The reef structure is built by coral polyps secreting a limestone skeleton. Although a slow process, over hundreds of thousands of years the skeletons of dead corals built one on top of the other to produce the towering walls of coral that make such fantastic dive sites. Coral growth and reef life is most prolific just below the surface where the sunlight is strongest. The top few metres of a coral wall frequently grow outward to overhang the older corals below. As you descend below the surface teeming clouds of bright orange antheas will surge in and out of the reef in chaotic formation, pecking at minute specks in the water.

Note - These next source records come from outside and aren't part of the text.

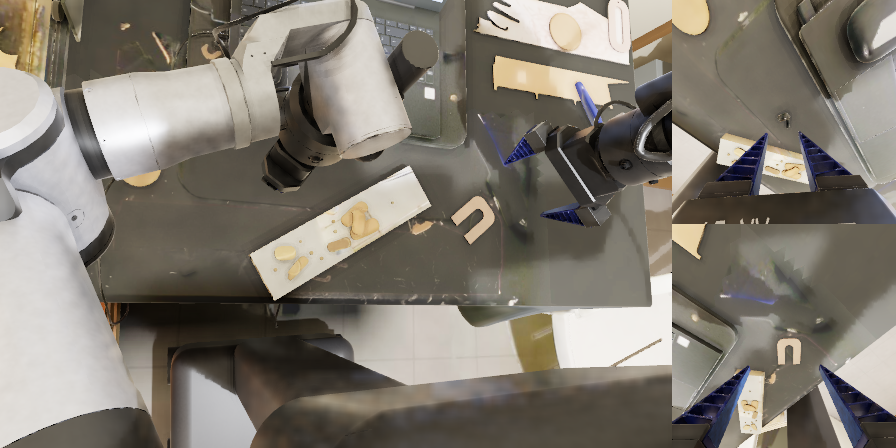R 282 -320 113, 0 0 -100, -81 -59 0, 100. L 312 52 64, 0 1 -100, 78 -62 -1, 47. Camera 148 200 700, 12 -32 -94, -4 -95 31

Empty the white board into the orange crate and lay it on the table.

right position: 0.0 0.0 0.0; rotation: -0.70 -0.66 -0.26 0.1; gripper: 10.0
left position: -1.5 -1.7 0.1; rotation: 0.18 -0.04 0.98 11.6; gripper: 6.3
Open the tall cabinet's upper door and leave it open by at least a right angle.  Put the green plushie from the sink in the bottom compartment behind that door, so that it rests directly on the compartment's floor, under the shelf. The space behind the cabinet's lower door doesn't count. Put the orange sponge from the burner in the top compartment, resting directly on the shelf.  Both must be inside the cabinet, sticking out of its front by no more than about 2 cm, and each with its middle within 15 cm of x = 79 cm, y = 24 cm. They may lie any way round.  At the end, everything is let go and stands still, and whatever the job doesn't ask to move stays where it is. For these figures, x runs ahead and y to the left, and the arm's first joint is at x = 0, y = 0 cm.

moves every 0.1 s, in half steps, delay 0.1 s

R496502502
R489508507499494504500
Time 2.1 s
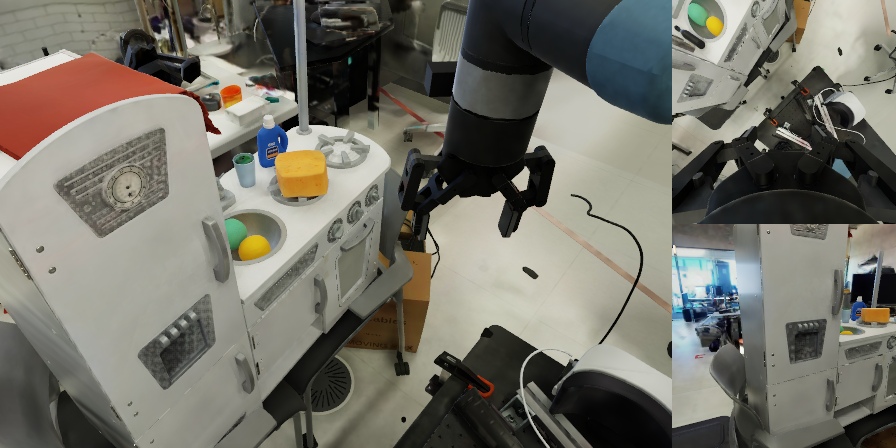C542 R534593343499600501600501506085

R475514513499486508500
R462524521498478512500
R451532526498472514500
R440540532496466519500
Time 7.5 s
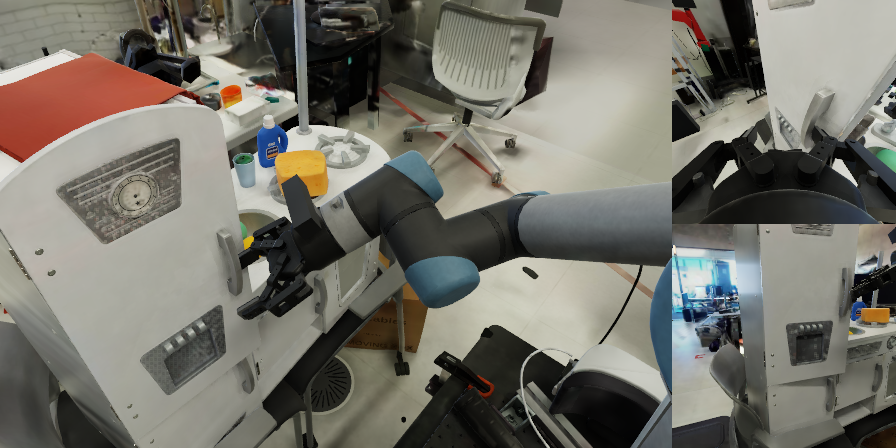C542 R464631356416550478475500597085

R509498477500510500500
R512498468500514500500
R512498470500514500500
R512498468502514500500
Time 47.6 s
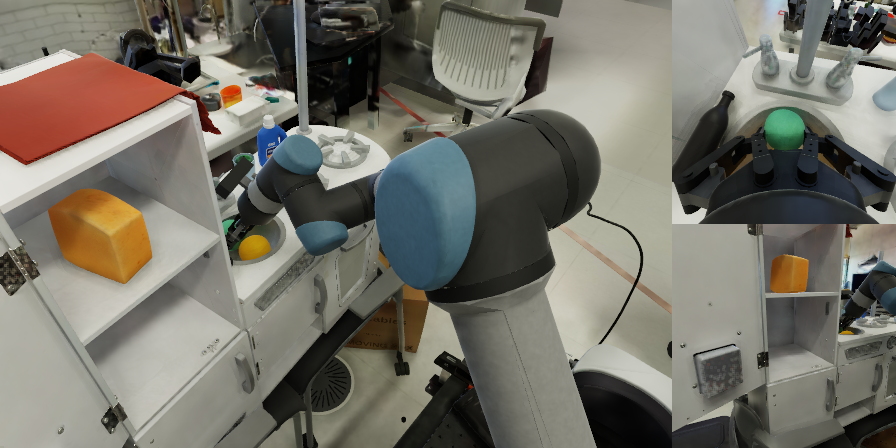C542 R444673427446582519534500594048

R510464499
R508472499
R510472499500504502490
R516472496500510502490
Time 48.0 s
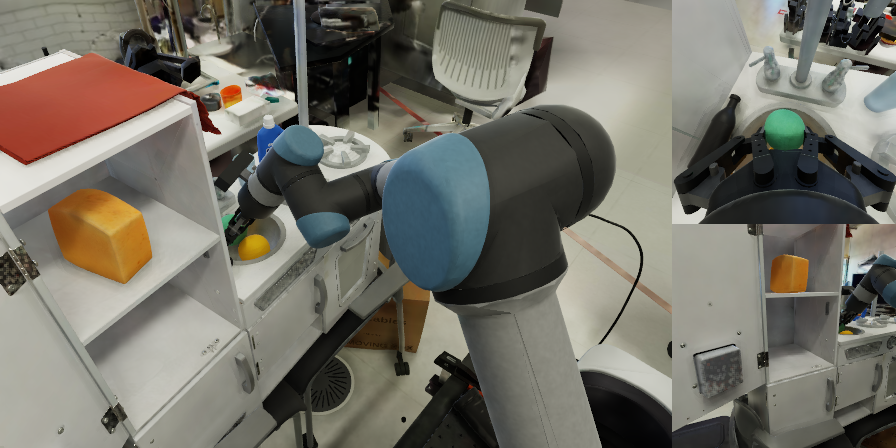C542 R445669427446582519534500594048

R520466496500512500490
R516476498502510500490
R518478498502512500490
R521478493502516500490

Life on a coral reef ranges right down to the macro level. For a change from the big scene get your mask as close as possible to a small area of reef and study it in detail. It may take a while to spot them, but with dedication you will see gobies, shrimps, pipe fish and other minute reef creatures.
Coral reefs are a threatened environment. They suffer pollution from heavy industry and towns, shore development, over fishing and increasing numbers of divers. We can do our bit by being careful how we treat the reef, maintaining good buoyancy control and avoiding touching the corals. Many flights to Red Sea destinations now show a video by the Marine Conservation Society about good diving practices on coral reefs.
A few years ago careless anchoring of diving and fishing boats used to do appalling damage to the reef. This is all changing with local crews are now being careful in their placement and retrieval of anchors and using mooring buoys where they are available. There still remains the occasional rogue, and the best way to pull such boats in to line is with polite but firm pressure from us, the tourists their livelihoods depend on.